Region detection: By combining the offspring of the combined actors and the parents and the elitism, the new population is built up and cycled, and one unit is added to the number of generations. This cycle is repeated as long as the condition is terminated, and ultimately the best chromosomes, which are in fact the best cluster centers, are calculated. The result is the segmentation of the MR image of the brain. In order to select the region of interest where the tumor is the same Segmentation, after the clustering process, the cluster containing the optimal Segmentation (tumor) is selected as the main segmentation [22].

With using the morphology operators, additional Segmentations and transfer the resultant mask onto the image can remove. The Segmentation of the tumor is now bordered on the image.

#### RESULTS

In this step, the proposed algorithm is compared with the traditional K-means algorithm. A total of 10 images from the BRATS 2013 Dataset [23] have been selected, including 9 images from a high collection and 1 image from a low collection. The images obtained from the application of the two algorithms are shown in Tables 1 and 2. The comparison is calculated using an approximate estimation of the tumor Segmentation. In this method, the image contains two values of black or white. Black values are set to zero and white with one. Using 8 total numbers of pixels in the image is as follows:

$\mathrm{Image.\; I}=\sum _{\mathrm{w}=0}^{255}\sum _{\mathrm{h}=0}^{255}\left[\mathrm{f}\left(0\right)+\mathrm{f}\left(1\right)\right]$ (8)

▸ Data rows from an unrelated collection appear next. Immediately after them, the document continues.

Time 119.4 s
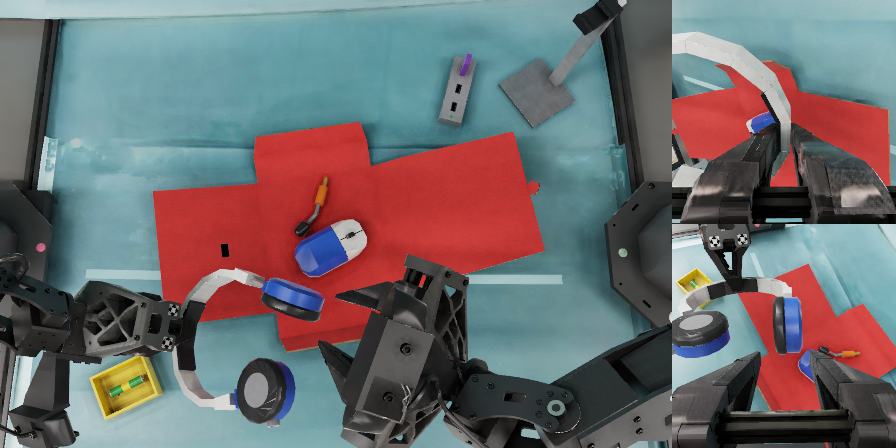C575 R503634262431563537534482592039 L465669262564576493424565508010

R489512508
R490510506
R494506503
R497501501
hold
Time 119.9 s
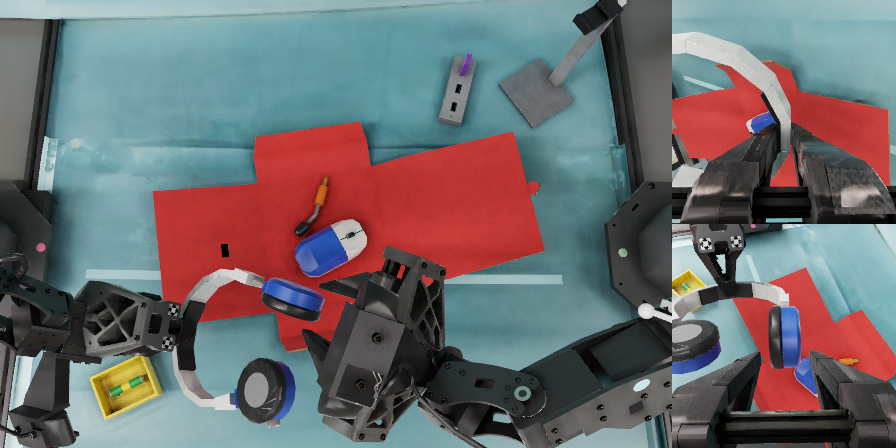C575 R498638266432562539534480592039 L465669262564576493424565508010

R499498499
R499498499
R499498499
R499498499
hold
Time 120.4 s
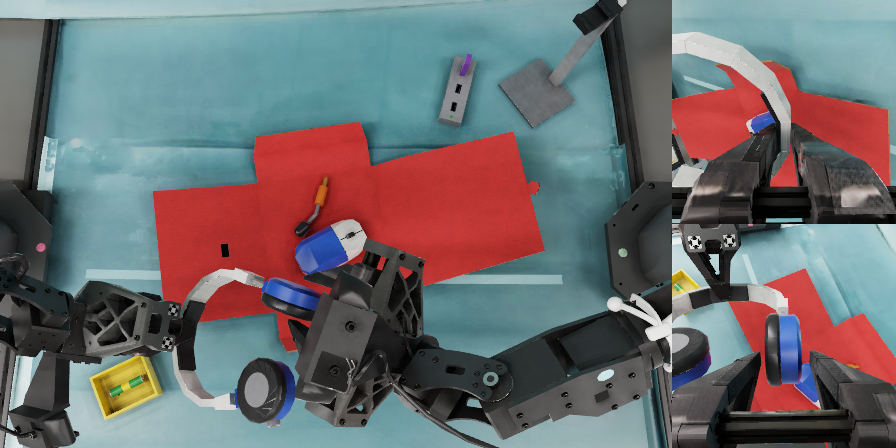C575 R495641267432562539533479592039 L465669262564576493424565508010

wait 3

The total number of pixels is Pixels = With (W) * Hight (H). The number of white pixels equals the number of values 1 and the number of pixels in black is equal to the number of zeros. This is visible in 9:

No .of white pixel P= $\sum _{\mathrm{w}=0}^{255}{\sum}_{\mathrm{h}=0}^{255}\left[\mathrm{f}\left(1\right)\right]$ (9)

Here P provides the number of white pixels (Length * Width). A pixel is 0.264 mm which is calculated using 10 tumor Segmentations [13, 24].

**S = [**
$\sqrt[2]{P}\mathbf{*0.264}]{\mathbf{mm}}^{2}$

The result of the relationships is shown in Table 3. This review is a result of repeating 50 generations.

#### Table 3

The result of the proposed algorithm and the K-means algorithm

#### CONCLUSION

Two K-means and GA-clustering algorithms were computed for 50 replications, run and its results (Table 4). To calculate the accuracy of these two algorithms, Equation (11) was used.

Precision = $\frac{\mathrm{TP}}{\mathrm{TP}+\mathrm{FP}}$ (11)

In the future, the present problem can be combined with combining other meta-algorithms in order to prevent local trapping in place of the genetic algorithm; there is also the possibility of using 3D images instead of two-dimensional images. It has the ability to apply the proposed algorithm to other medical images as well.